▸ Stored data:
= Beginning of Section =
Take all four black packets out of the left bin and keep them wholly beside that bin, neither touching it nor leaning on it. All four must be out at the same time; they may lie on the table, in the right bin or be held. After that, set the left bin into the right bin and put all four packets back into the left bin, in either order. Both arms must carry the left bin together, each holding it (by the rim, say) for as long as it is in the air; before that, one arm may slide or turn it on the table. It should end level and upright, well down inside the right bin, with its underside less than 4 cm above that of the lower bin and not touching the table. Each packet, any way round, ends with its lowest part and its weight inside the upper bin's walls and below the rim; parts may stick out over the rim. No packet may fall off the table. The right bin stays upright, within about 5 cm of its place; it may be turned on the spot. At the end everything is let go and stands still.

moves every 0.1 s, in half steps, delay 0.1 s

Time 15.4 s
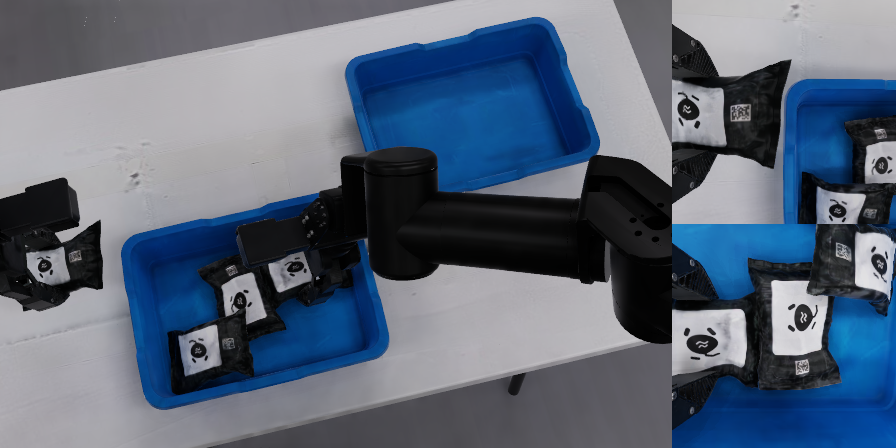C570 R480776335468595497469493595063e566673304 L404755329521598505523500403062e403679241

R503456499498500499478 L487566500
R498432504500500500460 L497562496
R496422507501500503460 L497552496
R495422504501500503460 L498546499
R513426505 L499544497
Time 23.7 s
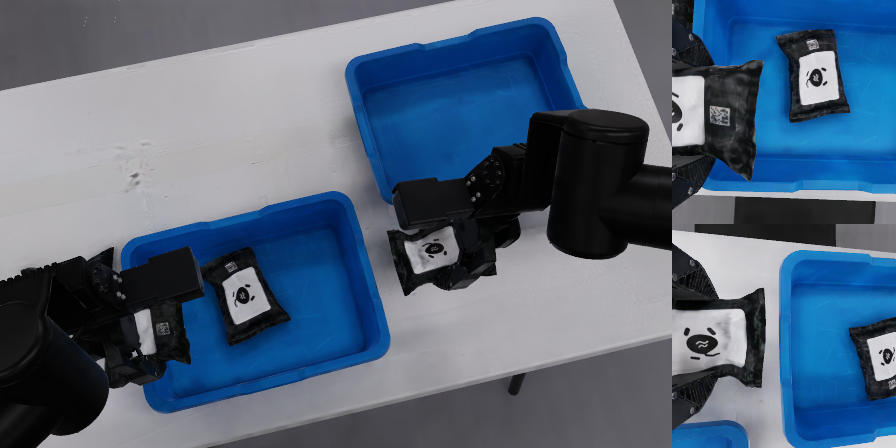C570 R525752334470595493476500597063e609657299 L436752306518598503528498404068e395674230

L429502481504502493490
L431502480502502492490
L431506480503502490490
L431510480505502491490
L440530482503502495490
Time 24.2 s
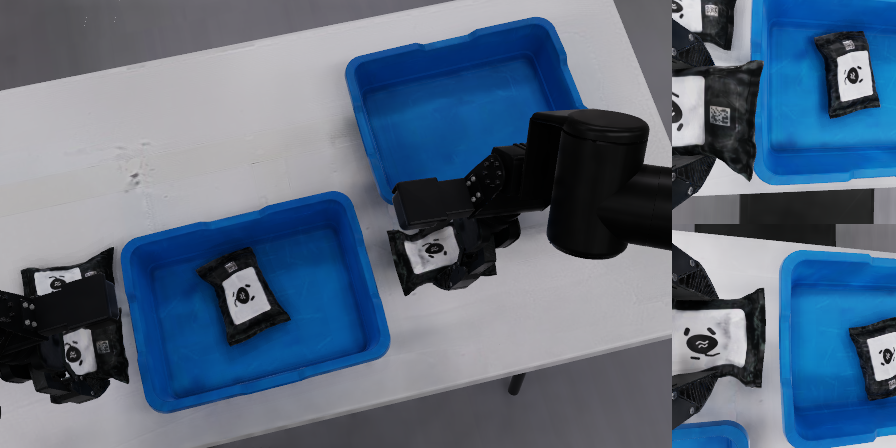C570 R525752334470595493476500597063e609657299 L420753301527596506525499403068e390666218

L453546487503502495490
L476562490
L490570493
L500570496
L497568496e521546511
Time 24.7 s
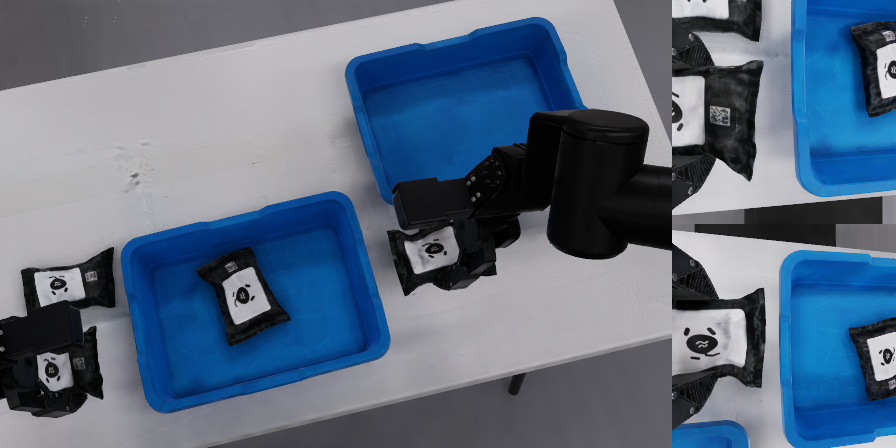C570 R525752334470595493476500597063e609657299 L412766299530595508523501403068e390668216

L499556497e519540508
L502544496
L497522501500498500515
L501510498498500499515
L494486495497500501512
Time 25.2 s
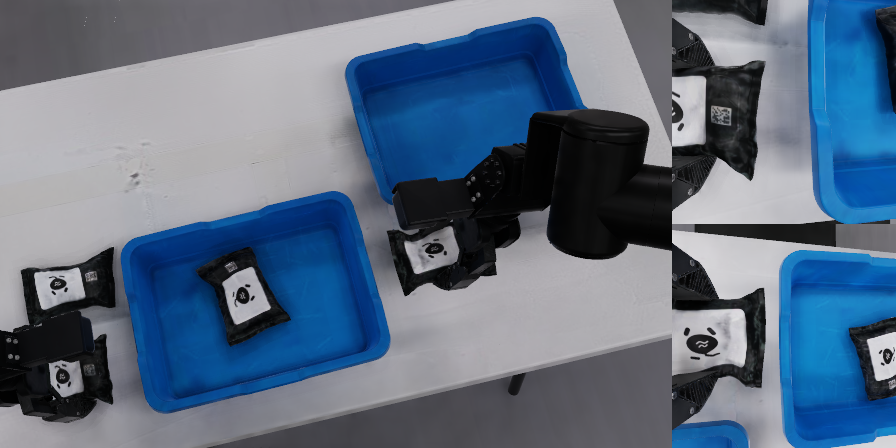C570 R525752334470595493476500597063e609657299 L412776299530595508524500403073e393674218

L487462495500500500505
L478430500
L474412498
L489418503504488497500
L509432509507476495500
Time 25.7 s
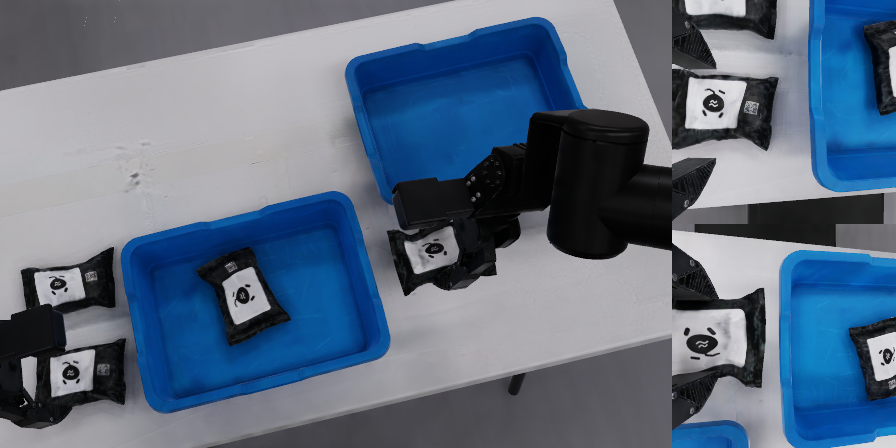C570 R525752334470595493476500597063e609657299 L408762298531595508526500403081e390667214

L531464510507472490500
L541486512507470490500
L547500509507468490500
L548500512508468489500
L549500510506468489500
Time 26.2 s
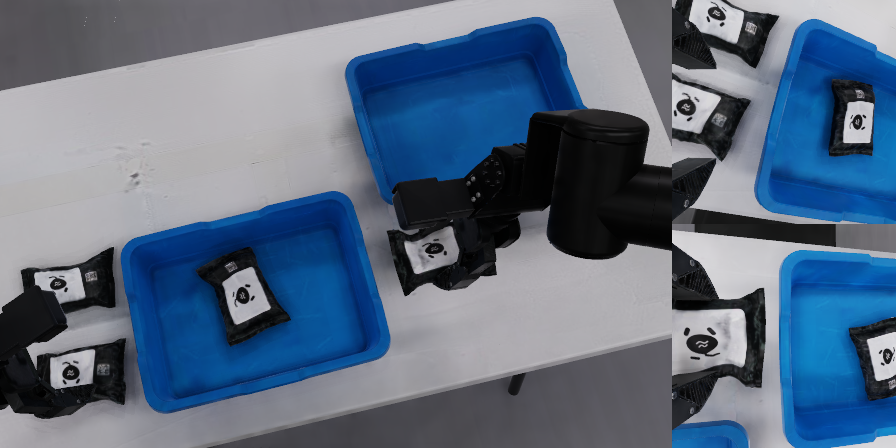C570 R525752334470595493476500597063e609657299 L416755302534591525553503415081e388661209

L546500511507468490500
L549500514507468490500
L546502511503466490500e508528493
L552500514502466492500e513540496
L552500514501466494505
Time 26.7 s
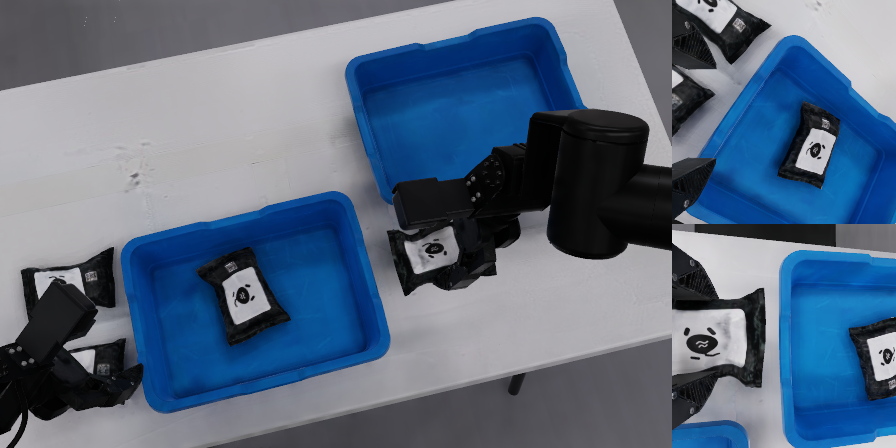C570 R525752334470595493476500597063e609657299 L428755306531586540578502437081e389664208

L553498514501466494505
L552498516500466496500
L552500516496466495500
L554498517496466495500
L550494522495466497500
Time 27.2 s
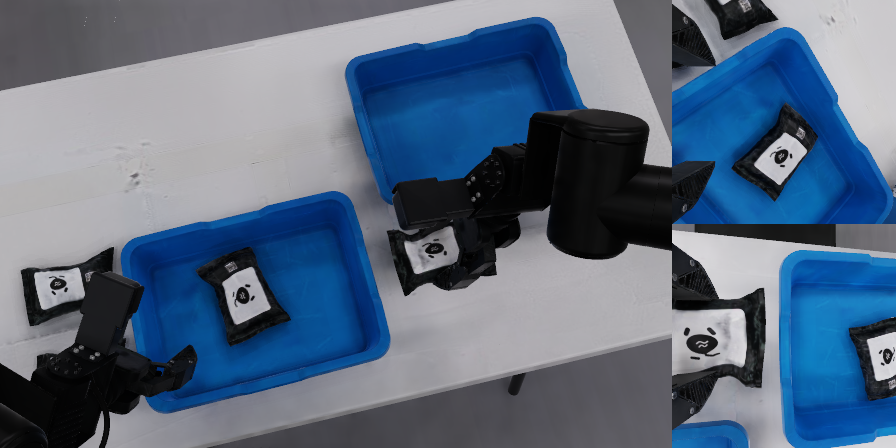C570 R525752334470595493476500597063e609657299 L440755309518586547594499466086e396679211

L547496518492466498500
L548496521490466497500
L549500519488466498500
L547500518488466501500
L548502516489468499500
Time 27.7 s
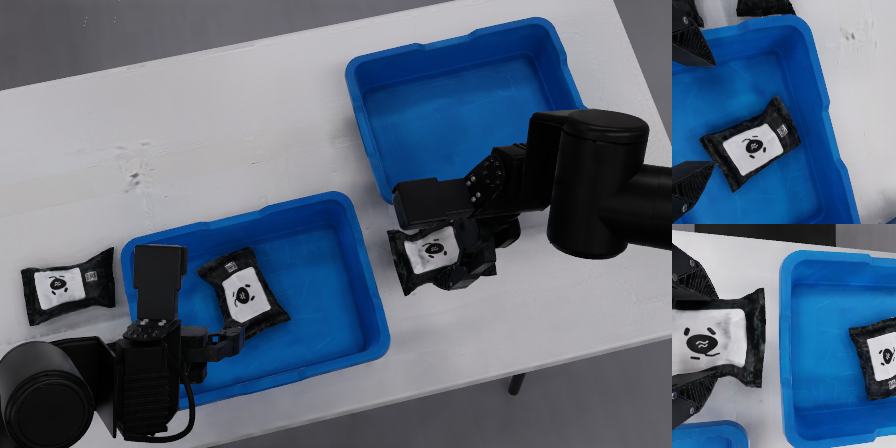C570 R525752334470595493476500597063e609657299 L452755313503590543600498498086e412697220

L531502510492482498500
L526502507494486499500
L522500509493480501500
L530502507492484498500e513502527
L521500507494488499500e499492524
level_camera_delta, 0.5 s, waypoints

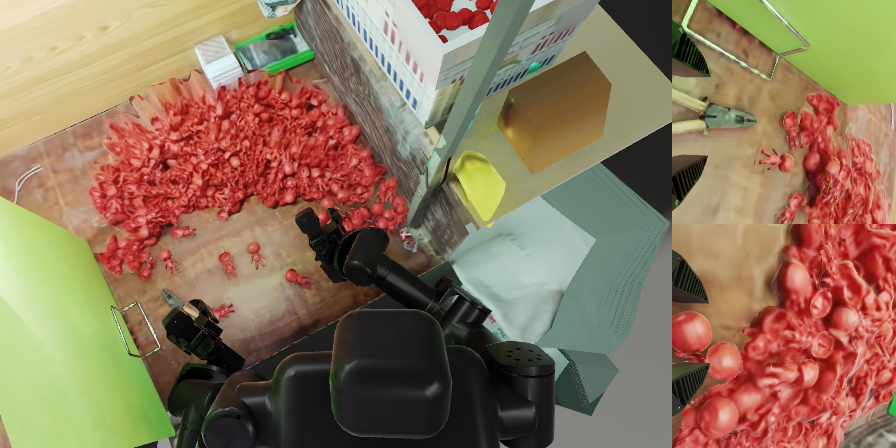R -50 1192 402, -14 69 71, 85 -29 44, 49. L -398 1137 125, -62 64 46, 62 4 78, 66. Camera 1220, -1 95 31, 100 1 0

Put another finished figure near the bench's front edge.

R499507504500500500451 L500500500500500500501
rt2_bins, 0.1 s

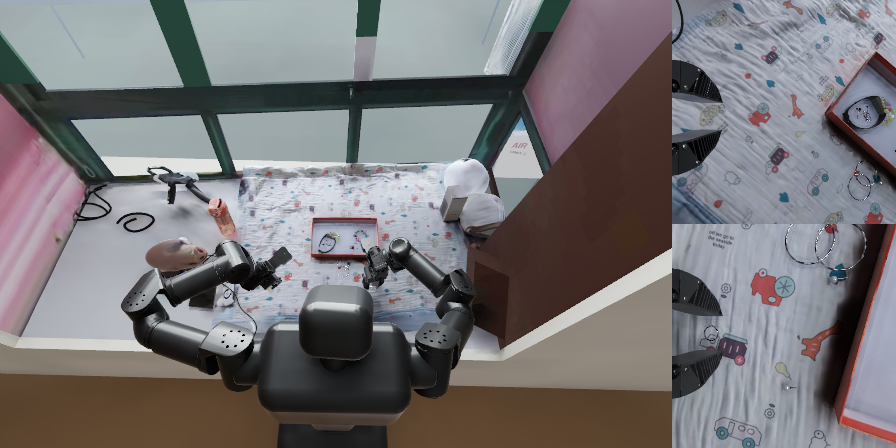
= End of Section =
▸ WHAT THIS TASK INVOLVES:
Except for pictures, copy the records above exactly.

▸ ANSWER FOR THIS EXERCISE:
Take all four black packets out of the left bin and keep them wholly beside that bin, neither touching it nor leaning on it. All four must be out at the same time; they may lie on the table, in the right bin or be held. After that, set the left bin into the right bin and put all four packets back into the left bin, in either order. Both arms must carry the left bin together, each holding it (by the rim, say) for as long as it is in the air; before that, one arm may slide or turn it on the table. It should end level and upright, well down inside the right bin, with its underside less than 4 cm above that of the lower bin and not touching the table. Each packet, any way round, ends with its lowest part and its weight inside the upper bin's walls and below the rim; parts may stick out over the rim. No packet may fall off the table. The right bin stays upright, within about 5 cm of its place; it may be turned on the spot. At the end everything is let go and stands still.

moves every 0.1 s, in half steps, delay 0.1 s

Time 15.4 s
C570 R480776335468595497469493595063e566673304 L404755329521598505523500403062e403679241

R503456499498500499478 L487566500
R498432504500500500460 L497562496
R496422507501500503460 L497552496
R495422504501500503460 L498546499
R513426505 L499544497
Time 23.7 s
C570 R525752334470595493476500597063e609657299 L436752306518598503528498404068e395674230

L429502481504502493490
L431502480502502492490
L431506480503502490490
L431510480505502491490
L440530482503502495490
Time 24.2 s
C570 R525752334470595493476500597063e609657299 L420753301527596506525499403068e390666218

L453546487503502495490
L476562490
L490570493
L500570496
L497568496e521546511
Time 24.7 s
C570 R525752334470595493476500597063e609657299 L412766299530595508523501403068e390668216

L499556497e519540508
L502544496
L497522501500498500515
L501510498498500499515
L494486495497500501512
Time 25.2 s
C570 R525752334470595493476500597063e609657299 L412776299530595508524500403073e393674218

L487462495500500500505
L478430500
L474412498
L489418503504488497500
L509432509507476495500
Time 25.7 s
C570 R525752334470595493476500597063e609657299 L408762298531595508526500403081e390667214

L531464510507472490500
L541486512507470490500
L547500509507468490500
L548500512508468489500
L549500510506468489500
Time 26.2 s
C570 R525752334470595493476500597063e609657299 L416755302534591525553503415081e388661209

L546500511507468490500
L549500514507468490500
L546502511503466490500e508528493
L552500514502466492500e513540496
L552500514501466494505
Time 26.7 s
C570 R525752334470595493476500597063e609657299 L428755306531586540578502437081e389664208

L553498514501466494505
L552498516500466496500
L552500516496466495500
L554498517496466495500
L550494522495466497500
Time 27.2 s
C570 R525752334470595493476500597063e609657299 L440755309518586547594499466086e396679211

L547496518492466498500
L548496521490466497500
L549500519488466498500
L547500518488466501500
L548502516489468499500
Time 27.7 s
C570 R525752334470595493476500597063e609657299 L452755313503590543600498498086e412697220

L531502510492482498500
L526502507494486499500
L522500509493480501500
L530502507492484498500e513502527
L521500507494488499500e499492524
level_camera_delta, 0.5 s, waypoints

R -50 1192 402, -14 69 71, 85 -29 44, 49. L -398 1137 125, -62 64 46, 62 4 78, 66. Camera 1220, -1 95 31, 100 1 0

Put another finished figure near the bench's front edge.

R499507504500500500451 L500500500500500500501
rt2_bins, 0.1 s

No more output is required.